LOS DIENTES DE LOS ÁNGELES - Jonathan Carroll

Después de la grata sorpresa que resulto ser El mar de madera, de lectura imprescindible, no veía el momento de volver a encontrarme con otra de las obras de Jonathan Carroll. Pero ya sabemos como funciona esto: cuando uno se hace grandes expectativas sobre una lectura el chasco es inevitable. Y no es que Los dientes de los ángeles sea un estorbo en el camino que hay que sortear sin detenerse para hacerle el más ínfimo de los cumplidos, nada de eso, pero las sensaciones que deja al terminar su lectura no justifican que se recomiende como si ocurre con otras de sus obras, salvo a aquellos incondicionales de este autor. Sin duda esta no es, ni de lejos, su mejor creación; aunque sí presenta diversos elementos interesantes propios de Carroll y de su peculiar y maravilloso modo de aplicar las convenciones del género fantástico.
El argumento de la novela no es más que una escusa que sirve a los propósitos del autor para crear diversas aproximaciones a la vejez, la enfermedad y la muerte, donde los principales personajes que aparecerán en esta fallida historia parecen salidos de una de esas espantosas películas perpetradas por el sobrevalorado e histriónico director de cine manchego Pedro Almodóvar. La troupe de actores que pondrá en escena Carroll está encabezada por un homosexual enfermo de cáncer y una estrella, ya apagada, del Hollywood más glamoroso; serán ellos los encargados de encarnar la enajenación y el desquiciamiento del individuo contemporáneo ante la inevitable llegada de la muerte: un personaje estelar en esta historia elegíaca y grotesca, que dibuja el autor de dos maneras totalmente opuestas. La primera como acertada expresión onírica de los miedos más íntimos de los desahuciados, o bien como aviso para navegantes sobre cómo pasa la vida y cómo se acerca la muerte. Cruel destino al que no podemos escapar; una modernización del tópico cotidie morimus que con tanto acierto cultivo Quevedo en sus sonetos metafísicos.
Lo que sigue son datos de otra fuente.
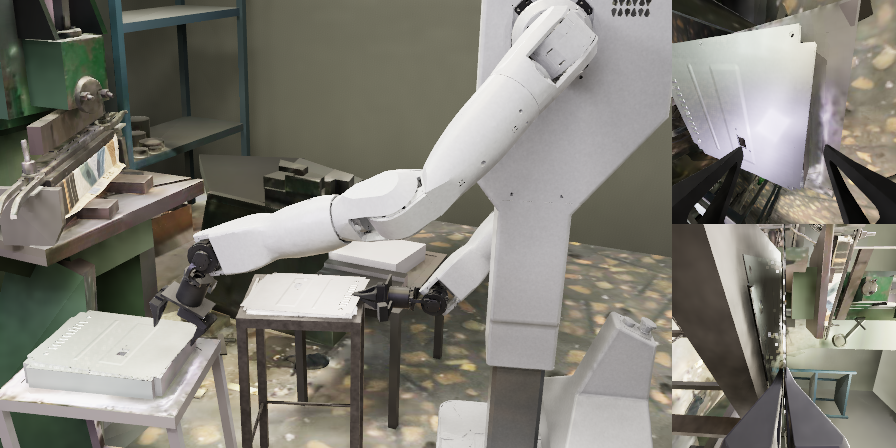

A la hora de hacernos llegar su novela, Carroll no escatima recursos literarios para dar vida a esta historia crepuscular; y los utiliza con acierto. Un claro ejemplo de esta maestría es la narración epistolar que nos acerca al bello amor otoñal que Carroll regala a uno de sus personajes, en el que un beso es el mundo y la imaginación y el recuerdo del amado ejercen una tiranía sobre los sentidos superior a cualquier urgencia física. Seguramente lo mejor que encierra esta novela entre sus páginas. Además de este momento de excelencia creativa, me quedo de la lectura de Los dientes de los ángeles con las brillantes imágenes de la decadencia humana servidas en forma de naturaleza muerta que dibuja los últimos compases de la partitura de la vida de unos personajes que proyectan su pasado esplendor ante sus últimos momentos de vida terrena. Lo que menos me ha gustado ha sido, sin duda, el final. Mal resuelto.